FCA and Tesla, manufacturers are interested in hackers ethical


The rise of the car connected to the Internet has advantages, but also disadvantages. In the same way that the owner or the manufacturer can control some functions remotely, it is also likely that a person less well-meaning attempt to access without permission. Depending on the level of access they have, it will be a problem of greater or less severity.

The thieves have traditionally used machine tools to access the cars today use a lot of electronics, and in the future they will all with computers, just not even need to be near. The best way to avoid that something like this can happen is shutting down any form of unauthorized access, and for that the manufacturers need outside help.

During the development of any solution of software, if you follow the precepts of the engineering, you have to test all the use cases so that there is no situation in which a system may have unexpected behavior, or fail. Unfortunately, design a system 100% safe is not simple to anything that has a bit of complexity.


Web Page of Bugcrowd, in which-figure FCA as a client (customer)

that is why we tend to delegate it to personnel external to the company to verify the robustness of the system, and try, and if problems are found, they are remedied. When this is entrusted to consultants or audit firms, the more likely it is that the customer pays by the hour and not by results. But there is a more cost effective solution.

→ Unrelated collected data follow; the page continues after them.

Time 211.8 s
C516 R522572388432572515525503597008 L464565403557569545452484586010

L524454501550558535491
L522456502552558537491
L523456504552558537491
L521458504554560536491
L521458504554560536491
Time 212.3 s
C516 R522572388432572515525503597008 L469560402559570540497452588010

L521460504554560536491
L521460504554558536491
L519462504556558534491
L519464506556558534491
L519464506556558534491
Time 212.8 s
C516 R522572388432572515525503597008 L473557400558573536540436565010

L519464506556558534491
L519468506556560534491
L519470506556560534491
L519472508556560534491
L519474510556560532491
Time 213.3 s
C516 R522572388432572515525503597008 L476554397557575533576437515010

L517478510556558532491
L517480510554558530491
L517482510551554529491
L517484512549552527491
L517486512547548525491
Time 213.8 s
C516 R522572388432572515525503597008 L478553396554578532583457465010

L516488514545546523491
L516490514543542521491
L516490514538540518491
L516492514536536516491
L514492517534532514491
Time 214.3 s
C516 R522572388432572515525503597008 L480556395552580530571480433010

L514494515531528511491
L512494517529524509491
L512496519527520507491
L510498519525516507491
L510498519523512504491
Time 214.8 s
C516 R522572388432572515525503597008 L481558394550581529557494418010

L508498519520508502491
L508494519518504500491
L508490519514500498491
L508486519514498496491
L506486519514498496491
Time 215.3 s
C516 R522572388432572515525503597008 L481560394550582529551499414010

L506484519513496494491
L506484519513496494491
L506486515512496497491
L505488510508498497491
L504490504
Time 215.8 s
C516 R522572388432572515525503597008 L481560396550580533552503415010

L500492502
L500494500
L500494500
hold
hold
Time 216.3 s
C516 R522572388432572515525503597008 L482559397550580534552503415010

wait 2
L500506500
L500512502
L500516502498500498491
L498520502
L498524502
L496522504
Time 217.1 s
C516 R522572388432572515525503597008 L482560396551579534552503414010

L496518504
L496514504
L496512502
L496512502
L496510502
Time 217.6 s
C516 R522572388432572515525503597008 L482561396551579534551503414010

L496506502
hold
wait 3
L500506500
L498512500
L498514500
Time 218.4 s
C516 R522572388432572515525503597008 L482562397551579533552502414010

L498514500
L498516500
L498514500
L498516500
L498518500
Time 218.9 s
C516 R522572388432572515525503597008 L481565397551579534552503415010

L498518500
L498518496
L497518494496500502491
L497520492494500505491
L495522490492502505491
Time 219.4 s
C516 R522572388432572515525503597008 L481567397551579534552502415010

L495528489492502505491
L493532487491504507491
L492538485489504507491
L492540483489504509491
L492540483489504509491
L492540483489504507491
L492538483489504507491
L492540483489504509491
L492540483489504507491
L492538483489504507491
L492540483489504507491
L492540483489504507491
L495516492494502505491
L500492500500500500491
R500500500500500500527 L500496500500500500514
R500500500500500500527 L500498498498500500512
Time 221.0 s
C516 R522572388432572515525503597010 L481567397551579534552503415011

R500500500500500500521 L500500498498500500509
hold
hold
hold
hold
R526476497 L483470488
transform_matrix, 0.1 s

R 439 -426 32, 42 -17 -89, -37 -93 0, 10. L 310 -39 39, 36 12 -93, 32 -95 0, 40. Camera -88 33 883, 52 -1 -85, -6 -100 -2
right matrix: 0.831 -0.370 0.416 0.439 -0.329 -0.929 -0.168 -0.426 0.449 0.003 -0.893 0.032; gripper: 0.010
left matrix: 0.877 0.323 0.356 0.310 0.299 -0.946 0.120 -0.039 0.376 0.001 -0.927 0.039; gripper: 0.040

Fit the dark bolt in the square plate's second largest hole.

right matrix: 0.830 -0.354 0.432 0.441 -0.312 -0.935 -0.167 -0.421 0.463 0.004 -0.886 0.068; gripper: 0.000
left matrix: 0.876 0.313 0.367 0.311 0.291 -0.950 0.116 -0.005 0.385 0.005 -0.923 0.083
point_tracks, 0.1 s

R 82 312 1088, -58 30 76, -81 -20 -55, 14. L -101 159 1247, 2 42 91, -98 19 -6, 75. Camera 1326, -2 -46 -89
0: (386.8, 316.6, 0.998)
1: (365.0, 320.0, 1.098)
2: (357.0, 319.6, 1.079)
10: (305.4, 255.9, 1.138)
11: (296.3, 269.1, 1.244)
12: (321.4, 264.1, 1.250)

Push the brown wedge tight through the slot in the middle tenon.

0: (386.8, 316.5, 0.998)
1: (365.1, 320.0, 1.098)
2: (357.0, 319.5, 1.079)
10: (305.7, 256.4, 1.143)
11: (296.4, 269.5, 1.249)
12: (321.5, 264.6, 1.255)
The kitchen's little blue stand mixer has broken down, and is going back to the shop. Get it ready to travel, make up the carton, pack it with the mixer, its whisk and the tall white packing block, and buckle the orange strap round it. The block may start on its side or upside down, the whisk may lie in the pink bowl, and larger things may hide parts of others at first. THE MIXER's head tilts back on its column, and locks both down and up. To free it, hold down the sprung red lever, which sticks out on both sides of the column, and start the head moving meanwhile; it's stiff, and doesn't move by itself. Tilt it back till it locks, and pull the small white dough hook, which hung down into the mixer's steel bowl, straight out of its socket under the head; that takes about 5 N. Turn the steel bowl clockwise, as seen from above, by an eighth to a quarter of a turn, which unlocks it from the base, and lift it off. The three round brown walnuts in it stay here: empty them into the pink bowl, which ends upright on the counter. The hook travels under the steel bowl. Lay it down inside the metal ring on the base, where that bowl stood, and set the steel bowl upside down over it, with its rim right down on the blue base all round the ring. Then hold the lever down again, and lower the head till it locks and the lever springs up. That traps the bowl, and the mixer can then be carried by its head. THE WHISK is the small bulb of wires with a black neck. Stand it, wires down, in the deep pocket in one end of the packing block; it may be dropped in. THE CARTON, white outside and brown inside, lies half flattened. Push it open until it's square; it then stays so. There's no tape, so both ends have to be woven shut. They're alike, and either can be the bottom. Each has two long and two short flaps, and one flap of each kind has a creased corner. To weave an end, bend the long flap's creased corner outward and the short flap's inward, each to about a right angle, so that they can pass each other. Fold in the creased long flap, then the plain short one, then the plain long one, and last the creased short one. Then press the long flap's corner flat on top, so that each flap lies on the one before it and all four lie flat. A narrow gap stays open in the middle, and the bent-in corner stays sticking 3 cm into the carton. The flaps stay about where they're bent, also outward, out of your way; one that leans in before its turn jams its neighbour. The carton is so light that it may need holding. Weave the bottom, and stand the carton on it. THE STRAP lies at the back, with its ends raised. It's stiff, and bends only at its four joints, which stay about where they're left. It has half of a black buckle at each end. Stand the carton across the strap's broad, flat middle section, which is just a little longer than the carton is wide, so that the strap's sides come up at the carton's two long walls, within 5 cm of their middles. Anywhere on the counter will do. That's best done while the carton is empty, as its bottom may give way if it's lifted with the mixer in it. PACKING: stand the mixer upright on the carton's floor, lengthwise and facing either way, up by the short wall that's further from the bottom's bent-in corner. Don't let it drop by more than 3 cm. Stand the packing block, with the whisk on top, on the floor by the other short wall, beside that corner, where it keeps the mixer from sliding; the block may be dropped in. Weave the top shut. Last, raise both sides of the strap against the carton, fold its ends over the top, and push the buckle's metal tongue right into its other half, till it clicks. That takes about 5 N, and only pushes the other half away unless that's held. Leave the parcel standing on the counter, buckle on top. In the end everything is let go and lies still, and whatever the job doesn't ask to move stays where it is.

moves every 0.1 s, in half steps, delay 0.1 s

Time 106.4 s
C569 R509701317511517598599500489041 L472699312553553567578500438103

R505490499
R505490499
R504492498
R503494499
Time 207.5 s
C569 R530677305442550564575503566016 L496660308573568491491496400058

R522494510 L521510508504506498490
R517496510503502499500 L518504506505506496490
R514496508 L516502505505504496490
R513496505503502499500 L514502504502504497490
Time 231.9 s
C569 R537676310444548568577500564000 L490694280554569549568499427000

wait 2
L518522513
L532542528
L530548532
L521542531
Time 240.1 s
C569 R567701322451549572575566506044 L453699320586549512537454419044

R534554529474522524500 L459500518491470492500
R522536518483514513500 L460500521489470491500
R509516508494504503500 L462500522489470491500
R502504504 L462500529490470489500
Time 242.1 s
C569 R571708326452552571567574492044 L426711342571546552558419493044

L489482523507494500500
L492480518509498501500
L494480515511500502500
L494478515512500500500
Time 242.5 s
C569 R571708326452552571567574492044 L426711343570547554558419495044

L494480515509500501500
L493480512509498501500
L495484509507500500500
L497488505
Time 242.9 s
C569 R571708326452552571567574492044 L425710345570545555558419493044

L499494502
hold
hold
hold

last year, Tesla offered rewards of up to $ 1,000 to those who encountered failures in their systems, until a few hackers got to have access to some features of the Model S through a port to the local network (Ethernet) within the car itself. He could not storm the car from the outside, you had to be physically inside, but found no vulnerabilities. The manufacturer covered up those holes.

Tesla ended up offering up to $ 10,000 for anyone who found fault

We have another precedent, that of two hackers that were able to intervene remotely a 2014 Jeep Cherokee, and while I was a journalist from Wired on board, we did all sorts of capers without be on board. This discovery prompted a call to review millions of units to plug the security hole, since it could not be done all remotely. Getting there cost the hackers many hours of work, an outside company would have charged you a price of gold.

today, both Tesla as Fiat Chrysler Automobiles are customers of Bugcrowd, a company specialized in finding failures of safety through the hacking ethical. In other words, the customer will not retaliate if there is an access to your systems, and you will pay for the discovery, but does not have to pay for the effort it takes to get there. Up to 27.000 hackers can participate in the rewards program.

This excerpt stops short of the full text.